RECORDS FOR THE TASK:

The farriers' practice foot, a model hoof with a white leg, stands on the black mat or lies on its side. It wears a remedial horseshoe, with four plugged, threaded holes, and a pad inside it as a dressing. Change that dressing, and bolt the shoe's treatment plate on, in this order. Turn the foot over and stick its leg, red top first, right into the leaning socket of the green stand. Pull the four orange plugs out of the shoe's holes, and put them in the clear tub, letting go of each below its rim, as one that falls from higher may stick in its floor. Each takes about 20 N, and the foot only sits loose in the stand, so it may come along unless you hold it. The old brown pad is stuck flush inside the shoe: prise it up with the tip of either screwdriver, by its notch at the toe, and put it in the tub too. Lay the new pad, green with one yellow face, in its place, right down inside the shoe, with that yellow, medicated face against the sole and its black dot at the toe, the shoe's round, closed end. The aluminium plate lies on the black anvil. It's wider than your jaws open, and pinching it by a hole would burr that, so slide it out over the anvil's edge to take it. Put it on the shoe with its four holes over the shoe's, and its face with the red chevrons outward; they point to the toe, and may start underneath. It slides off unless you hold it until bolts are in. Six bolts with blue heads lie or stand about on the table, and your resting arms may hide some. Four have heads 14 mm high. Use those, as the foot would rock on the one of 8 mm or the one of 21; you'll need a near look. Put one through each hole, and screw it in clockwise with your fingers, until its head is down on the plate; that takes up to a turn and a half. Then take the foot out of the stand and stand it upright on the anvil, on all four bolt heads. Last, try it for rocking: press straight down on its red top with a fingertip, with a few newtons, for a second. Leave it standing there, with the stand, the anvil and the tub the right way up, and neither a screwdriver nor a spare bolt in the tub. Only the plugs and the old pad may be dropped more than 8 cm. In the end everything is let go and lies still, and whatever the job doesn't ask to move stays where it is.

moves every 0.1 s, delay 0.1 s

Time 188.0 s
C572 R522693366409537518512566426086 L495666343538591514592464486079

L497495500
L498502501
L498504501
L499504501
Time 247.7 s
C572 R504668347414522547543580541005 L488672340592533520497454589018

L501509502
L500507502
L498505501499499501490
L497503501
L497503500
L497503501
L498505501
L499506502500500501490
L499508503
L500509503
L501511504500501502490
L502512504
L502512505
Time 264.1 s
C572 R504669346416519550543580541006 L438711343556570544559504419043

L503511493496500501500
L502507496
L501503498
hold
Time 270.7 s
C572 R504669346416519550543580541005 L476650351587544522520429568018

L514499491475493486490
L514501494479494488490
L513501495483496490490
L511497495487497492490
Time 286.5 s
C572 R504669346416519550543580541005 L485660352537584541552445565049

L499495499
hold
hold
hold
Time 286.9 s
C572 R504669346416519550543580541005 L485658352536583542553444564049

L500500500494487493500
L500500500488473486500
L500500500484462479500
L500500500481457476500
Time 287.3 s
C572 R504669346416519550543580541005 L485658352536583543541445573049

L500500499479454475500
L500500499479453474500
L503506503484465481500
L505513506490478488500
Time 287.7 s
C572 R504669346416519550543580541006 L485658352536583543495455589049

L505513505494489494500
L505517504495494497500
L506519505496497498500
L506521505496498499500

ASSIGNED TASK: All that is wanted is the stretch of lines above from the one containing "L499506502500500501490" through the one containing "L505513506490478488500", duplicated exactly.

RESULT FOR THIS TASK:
L499506502500500501490
L499508503
L500509503
L501511504500501502490
L502512504
L502512505
Time 264.1 s
C572 R504669346416519550543580541006 L438711343556570544559504419043

L503511493496500501500
L502507496
L501503498
hold
Time 270.7 s
C572 R504669346416519550543580541005 L476650351587544522520429568018

L514499491475493486490
L514501494479494488490
L513501495483496490490
L511497495487497492490
Time 286.5 s
C572 R504669346416519550543580541005 L485660352537584541552445565049

L499495499
hold
hold
hold
Time 286.9 s
C572 R504669346416519550543580541005 L485658352536583542553444564049

L500500500494487493500
L500500500488473486500
L500500500484462479500
L500500500481457476500
Time 287.3 s
C572 R504669346416519550543580541005 L485658352536583543541445573049

L500500499479454475500
L500500499479453474500
L503506503484465481500
L505513506490478488500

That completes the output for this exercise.